The prime rate isn’t set by the government directly — it’s set by banks and is based on the rate that the Federal Reserve charges banks to borrow money overnight. However, interest rates on all other loans, from business lines of credit to home mortgages, are based on the prime lending rate plus a premium.

What Is the Prime Rate? A Definition

The prime rate, or prime lending rate, is the best interest financial institutions offer the most creditworthy customers. This rate is the base rate for most commercial loan products, which typically charge a premium based on the riskiness of a borrower. 

Prime borrowers – established business owners with dependable income and good credit scores – sometimes qualify for the prime rate, although other variables can impact the loan decision.

Banks and other lenders use the national prime rate as a starting point for:

Based on the riskiness of a particular borrower, lenders add some amount of margin over prime rate when they offer to make a loan. The higher the risk, the higher the margin. Prime borrowers – those with the best credit records – get the lowest rates.

How Prime Rate Is Calculated

The prime rate is calculated using the federal funds rate. That’s the interest rate commercial banks charge each other for overnight lending. It is set by the Federal Open Market Committee (FOMC), a group within the Federal Reserve System that meets regularly throughout the year. 

The prime rate isn’t determined by the U.S. government. Instead, banks set the prime rate. While banks can make independent decisions and set their own rates, most add a standard percentage to the federal funds rate to calculate their prime lending rate.

Prime Lending Rate History

History of prime lending rates since 1980

Historically, the prime lending rate has been much higher than it is these days. The prime rate exceeded 20% in the early 1980s and has been steadily falling ever since. In response to the economic downturn of 2008, the prime rate was lowered to 3.25% — the lowest it had been in more than 50 years.

The Federal Reserve lowers or raises the federal fund rate amid changes to the U.S. economy. When there’s a change to the fed funds rate, most banks adjust their prime lending rates quickly in response.

When the federal fund rate goes up, it leads to a prime rate increase. That means higher rates for loans and higher costs for consumer and business borrowers. Even small upticks in rates can impact loan amounts. While fixed-rate loans won’t be affected, variable rate loans are sensitive to Fed rate hikes and can change quickly.

Fixed rates have locked-in rates for the term of the loan. That means no changes during the term. As such, the prime rate only impacts the loan when it’s originated. 

For variable rate loans, such as variable lines of credit, the rate can rise immediately. That means a higher cost over the life of the loan and an almost immediate increase in the monthly payments you need to make.

A Prime Rate Example

Let’s say you have a variable small business loan of $100,000 with a 5-year term at 10%. 

A half-point increase in the loan rate can mean an additional $2,500 ($100,000 x 0.5% x 5 years = $2,500) out of your pocket over the life of the loan.

If you use a business credit card, you likely will see an increase in rates. If you tend to carry a balance, the amounts that aren’t paid off are going to get more expensive.
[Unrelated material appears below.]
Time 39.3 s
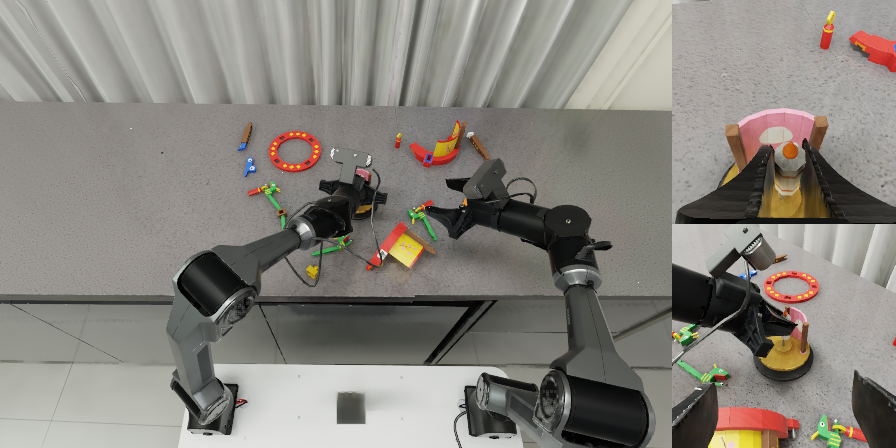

If you have business savings, there can be a positive effect. Although deposit and savings rates don’t increase at the same pace as the prime rate, savings rates often increase when the prime rate rises. There is typically a lag time of 2-6 months after an increase in the prime rate.
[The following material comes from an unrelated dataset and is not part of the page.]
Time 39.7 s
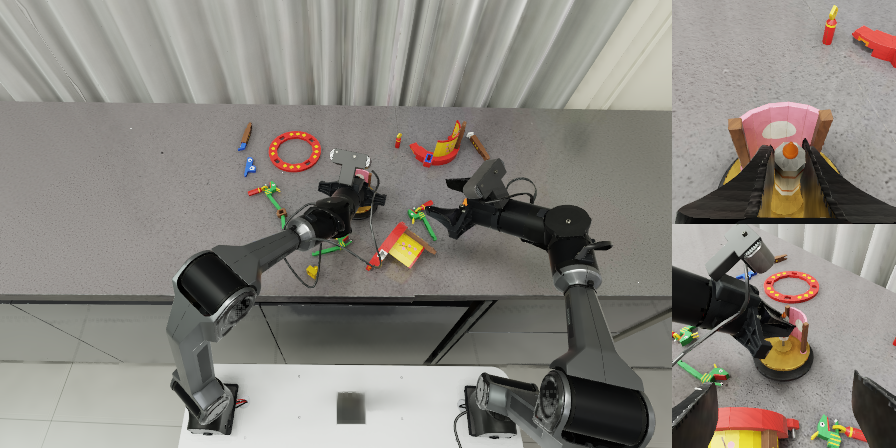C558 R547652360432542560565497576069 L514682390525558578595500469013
Why Do Prime Rates Change?

When the prime rate is low, it spurs borrowing and stimulates the economy. The opposite is true as well. Increases to prime rate make it more difficult for businesses – especially small businesses – to afford the cost of loans.

The Fed tends to lower interest rates when unemployment is high or the U.S. economy is sluggish. That reduces the prime rate banks set and encourages lending and investment. 
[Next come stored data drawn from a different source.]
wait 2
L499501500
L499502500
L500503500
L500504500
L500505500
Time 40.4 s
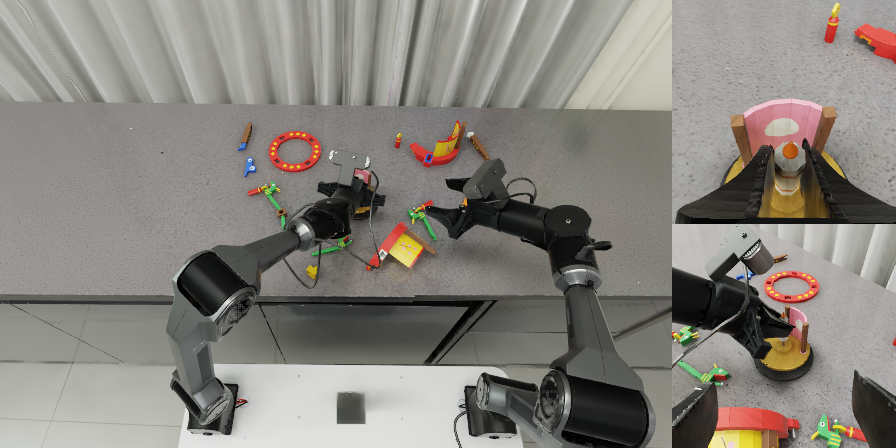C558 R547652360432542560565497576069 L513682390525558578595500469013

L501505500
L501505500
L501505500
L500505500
When the economy is going strong and inflation is expected to rise, the federal fund rate is raised. The prime rate goes up as well. The theory is the increased rate helps to keep prices and spending under control.

What the Prime Rate Means for You

Any time a business takes out a loan, the lender runs the risk that the borrower will not pay it back. To compensate for this risk, lenders charge interest. The better credit risk you are, the closer your rate will be to prime. 

When taking out a loan for your business, there are a variety of factors that can impact the rate you get. While you always want the lowest rate possible, you may not qualify for prime financing rates if lenders have concerns about your credit score. They’ll examine how long you’ve been in business, too.

Depending on the business you are in, rates may vary. If your industry has a higher-than-average default rate, you may be negatively impacted no matter how strong your business performs. Demonstrating you have a solid business plan for future growth can help.

The lower the risk for the lender, the better the deal you’re likely to get.